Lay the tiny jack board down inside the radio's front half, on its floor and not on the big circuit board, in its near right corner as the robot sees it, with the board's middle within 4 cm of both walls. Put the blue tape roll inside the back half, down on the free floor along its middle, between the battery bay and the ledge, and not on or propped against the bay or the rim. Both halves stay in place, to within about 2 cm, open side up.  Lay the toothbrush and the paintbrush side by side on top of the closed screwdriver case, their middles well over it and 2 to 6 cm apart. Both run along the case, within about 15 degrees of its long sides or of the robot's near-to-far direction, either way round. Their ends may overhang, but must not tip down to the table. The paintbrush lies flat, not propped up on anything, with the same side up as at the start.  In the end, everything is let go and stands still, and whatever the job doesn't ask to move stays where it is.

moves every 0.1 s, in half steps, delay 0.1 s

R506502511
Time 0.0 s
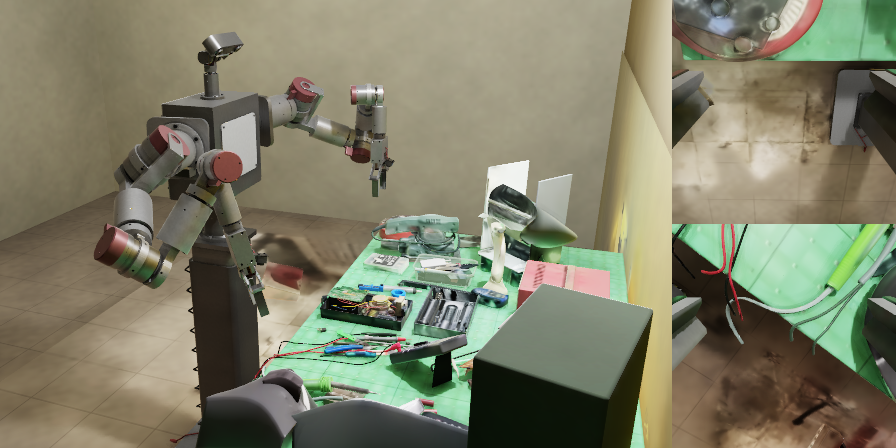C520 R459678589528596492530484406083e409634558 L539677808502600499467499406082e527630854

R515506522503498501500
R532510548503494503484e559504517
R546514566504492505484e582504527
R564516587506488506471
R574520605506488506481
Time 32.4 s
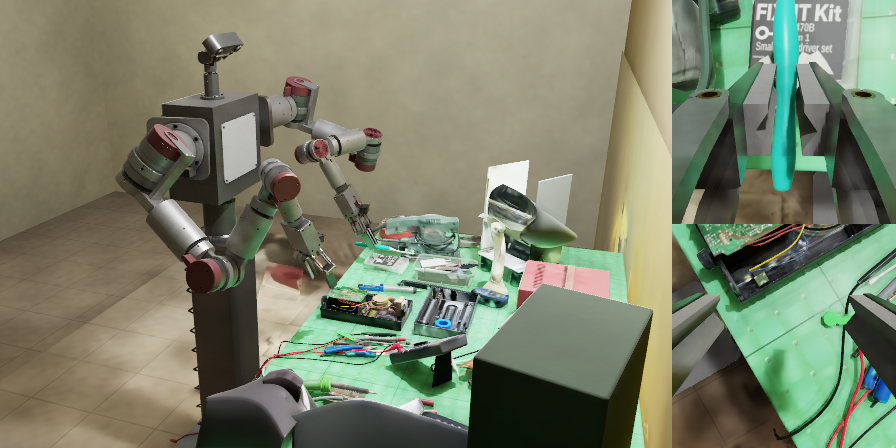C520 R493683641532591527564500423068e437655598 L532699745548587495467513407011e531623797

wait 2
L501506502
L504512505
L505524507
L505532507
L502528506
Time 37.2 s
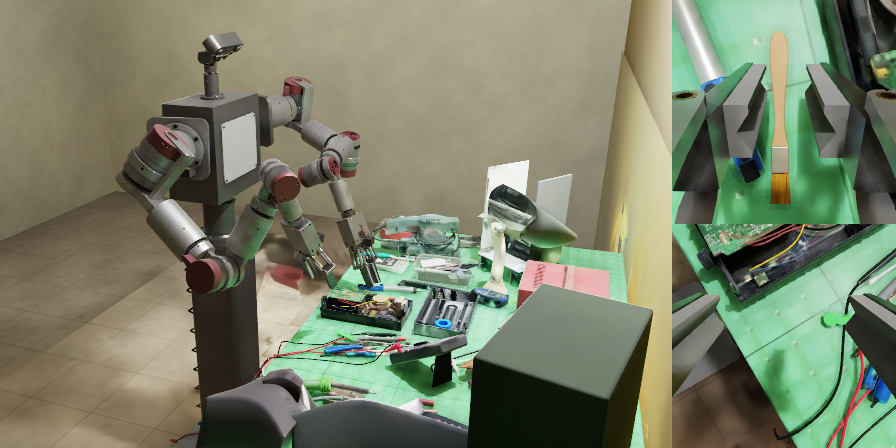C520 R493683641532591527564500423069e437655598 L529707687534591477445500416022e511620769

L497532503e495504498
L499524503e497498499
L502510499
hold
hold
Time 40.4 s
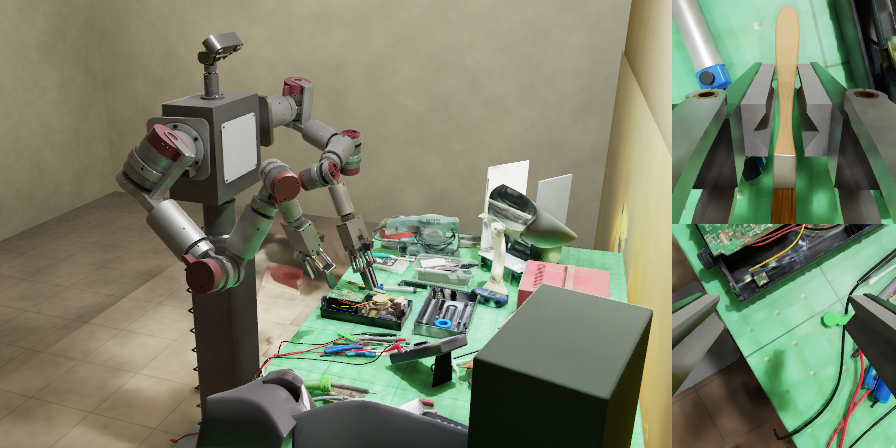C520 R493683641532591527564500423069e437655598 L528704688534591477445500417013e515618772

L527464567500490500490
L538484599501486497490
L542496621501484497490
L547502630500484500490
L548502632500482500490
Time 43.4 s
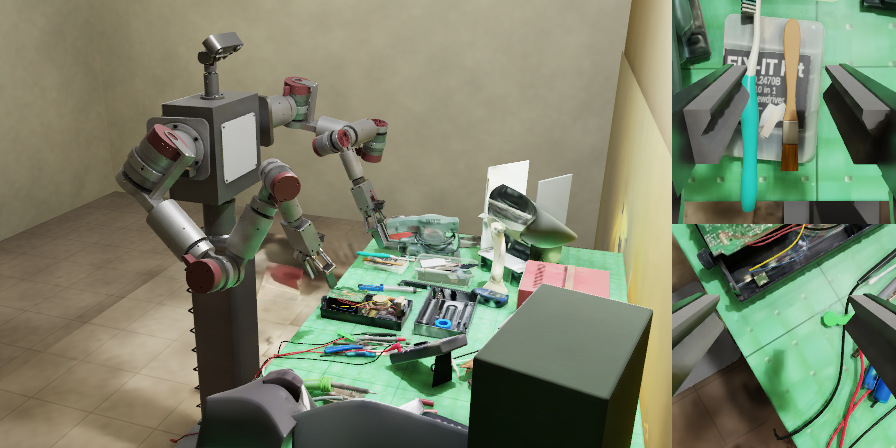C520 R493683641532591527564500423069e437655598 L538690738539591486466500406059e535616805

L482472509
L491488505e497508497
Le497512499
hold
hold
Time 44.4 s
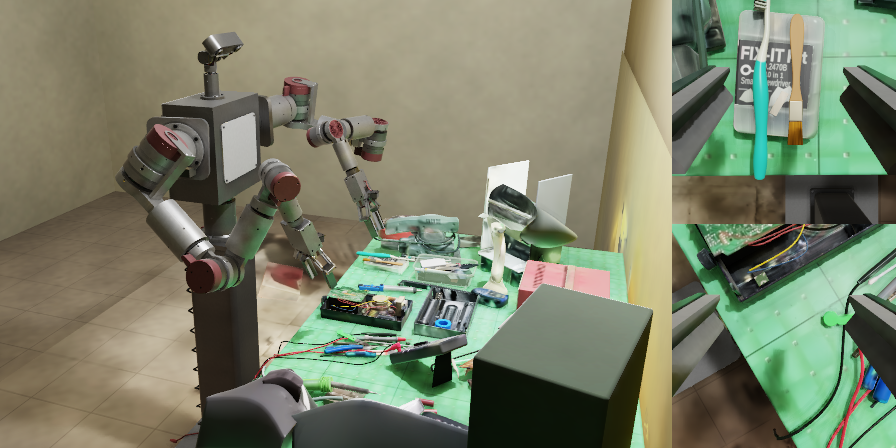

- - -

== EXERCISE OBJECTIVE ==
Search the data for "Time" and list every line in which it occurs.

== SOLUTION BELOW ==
Time 0.0 s
Time 32.4 s
Time 37.2 s
Time 40.4 s
Time 43.4 s
Time 44.4 s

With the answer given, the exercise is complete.